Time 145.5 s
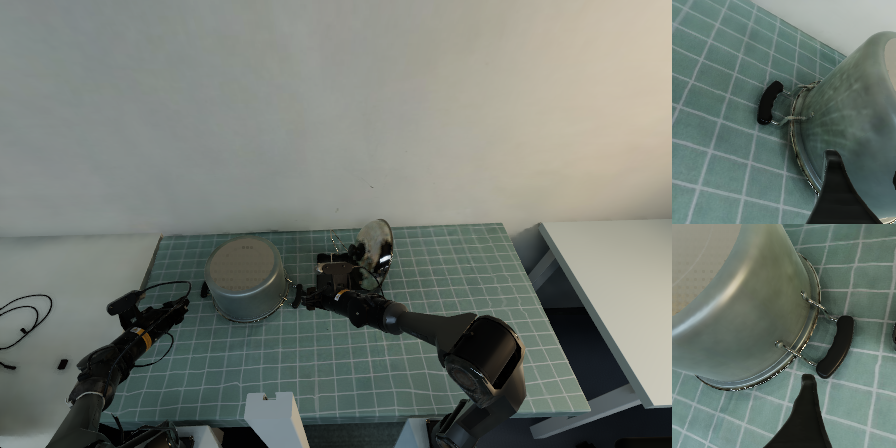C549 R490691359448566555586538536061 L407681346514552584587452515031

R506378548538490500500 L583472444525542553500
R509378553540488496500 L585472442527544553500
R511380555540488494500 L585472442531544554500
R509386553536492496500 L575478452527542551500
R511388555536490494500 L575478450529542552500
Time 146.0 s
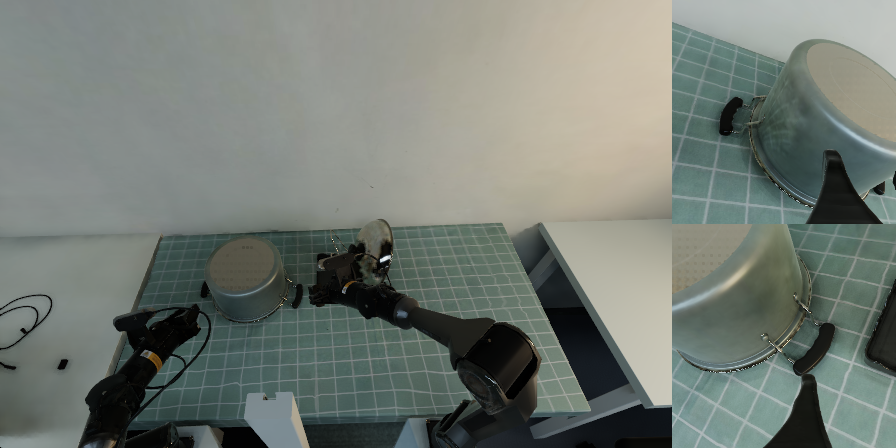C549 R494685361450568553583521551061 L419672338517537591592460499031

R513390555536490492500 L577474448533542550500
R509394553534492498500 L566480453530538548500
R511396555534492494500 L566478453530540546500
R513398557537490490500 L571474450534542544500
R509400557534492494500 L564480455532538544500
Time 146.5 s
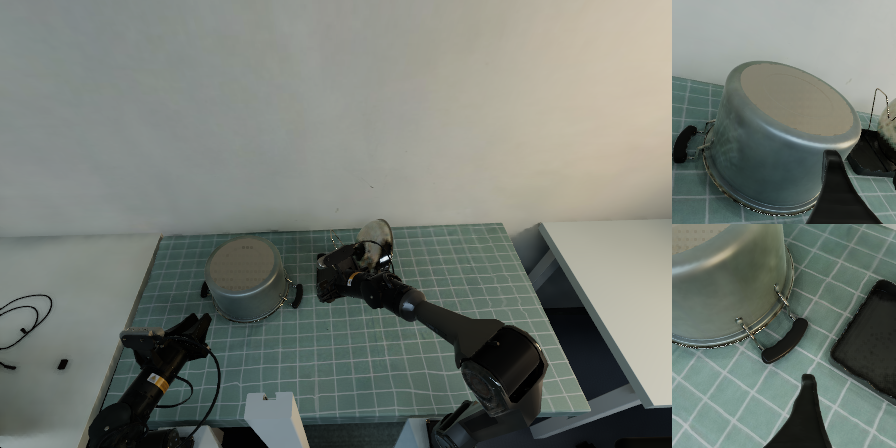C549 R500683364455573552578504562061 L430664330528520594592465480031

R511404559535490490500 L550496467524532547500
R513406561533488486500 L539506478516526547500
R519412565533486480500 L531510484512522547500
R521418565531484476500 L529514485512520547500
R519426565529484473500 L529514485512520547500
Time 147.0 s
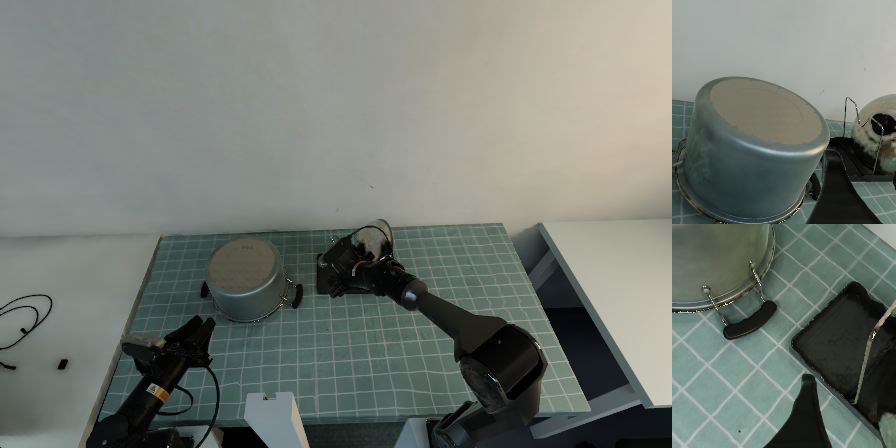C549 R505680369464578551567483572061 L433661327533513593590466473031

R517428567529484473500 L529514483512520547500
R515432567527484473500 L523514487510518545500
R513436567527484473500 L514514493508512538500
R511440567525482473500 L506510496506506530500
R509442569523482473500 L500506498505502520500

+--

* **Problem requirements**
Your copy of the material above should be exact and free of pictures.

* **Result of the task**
Time 145.5 s
C549 R490691359448566555586538536061 L407681346514552584587452515031

R506378548538490500500 L583472444525542553500
R509378553540488496500 L585472442527544553500
R511380555540488494500 L585472442531544554500
R509386553536492496500 L575478452527542551500
R511388555536490494500 L575478450529542552500
Time 146.0 s
C549 R494685361450568553583521551061 L419672338517537591592460499031

R513390555536490492500 L577474448533542550500
R509394553534492498500 L566480453530538548500
R511396555534492494500 L566478453530540546500
R513398557537490490500 L571474450534542544500
R509400557534492494500 L564480455532538544500
Time 146.5 s
C549 R500683364455573552578504562061 L430664330528520594592465480031

R511404559535490490500 L550496467524532547500
R513406561533488486500 L539506478516526547500
R519412565533486480500 L531510484512522547500
R521418565531484476500 L529514485512520547500
R519426565529484473500 L529514485512520547500
Time 147.0 s
C549 R505680369464578551567483572061 L433661327533513593590466473031

R517428567529484473500 L529514483512520547500
R515432567527484473500 L523514487510518545500
R513436567527484473500 L514514493508512538500
R511440567525482473500 L506510496506506530500
R509442569523482473500 L500506498505502520500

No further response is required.